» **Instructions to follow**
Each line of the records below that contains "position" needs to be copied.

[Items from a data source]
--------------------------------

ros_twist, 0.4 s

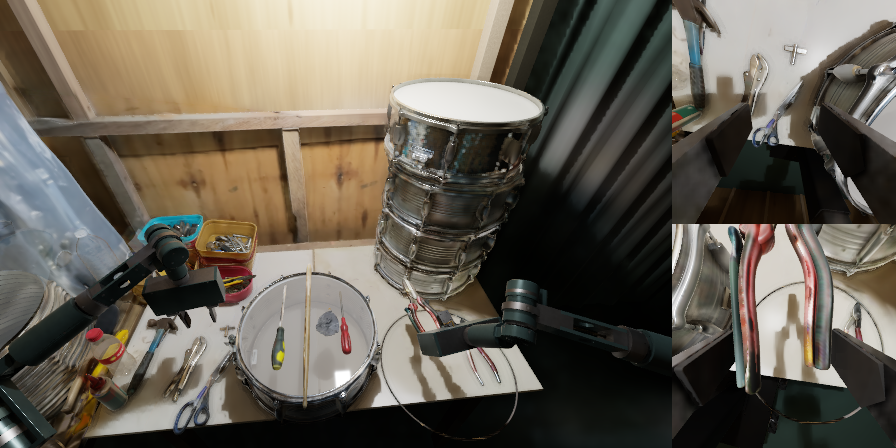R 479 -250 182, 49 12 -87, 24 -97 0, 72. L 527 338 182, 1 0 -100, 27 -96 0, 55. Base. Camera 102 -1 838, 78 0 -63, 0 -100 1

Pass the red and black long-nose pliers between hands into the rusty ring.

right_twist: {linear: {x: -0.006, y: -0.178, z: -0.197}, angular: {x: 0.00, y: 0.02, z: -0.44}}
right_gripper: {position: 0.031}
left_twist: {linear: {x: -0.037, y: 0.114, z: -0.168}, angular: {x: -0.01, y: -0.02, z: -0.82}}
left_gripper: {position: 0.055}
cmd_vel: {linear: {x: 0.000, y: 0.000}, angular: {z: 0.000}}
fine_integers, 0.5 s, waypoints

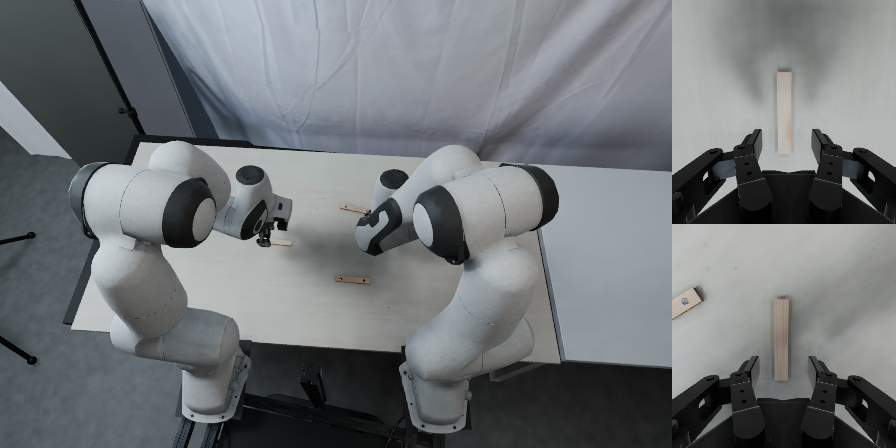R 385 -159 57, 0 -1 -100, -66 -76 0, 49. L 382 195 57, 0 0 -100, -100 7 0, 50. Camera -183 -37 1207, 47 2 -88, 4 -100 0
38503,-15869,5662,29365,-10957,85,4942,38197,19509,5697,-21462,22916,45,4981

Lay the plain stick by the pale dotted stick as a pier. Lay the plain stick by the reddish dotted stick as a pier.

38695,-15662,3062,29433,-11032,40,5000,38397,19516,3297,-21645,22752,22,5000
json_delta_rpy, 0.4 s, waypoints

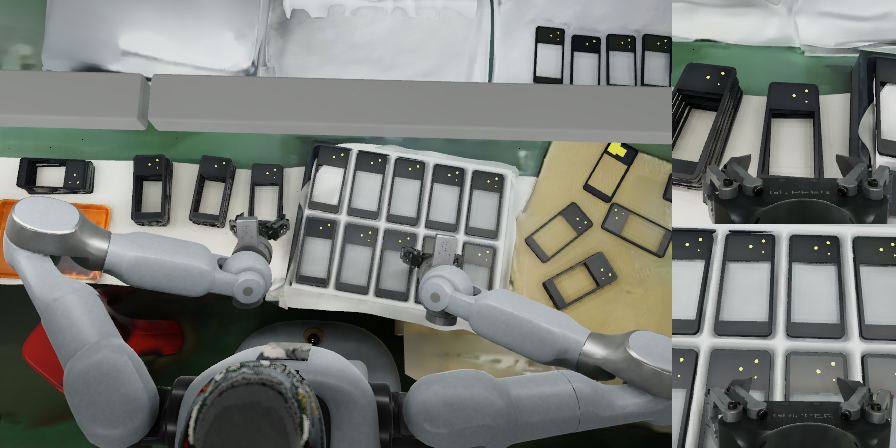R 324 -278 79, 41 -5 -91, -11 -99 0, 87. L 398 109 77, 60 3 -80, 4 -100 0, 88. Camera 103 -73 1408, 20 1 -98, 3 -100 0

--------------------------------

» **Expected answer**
right_gripper: {position: 0.031}
left_gripper: {position: 0.055}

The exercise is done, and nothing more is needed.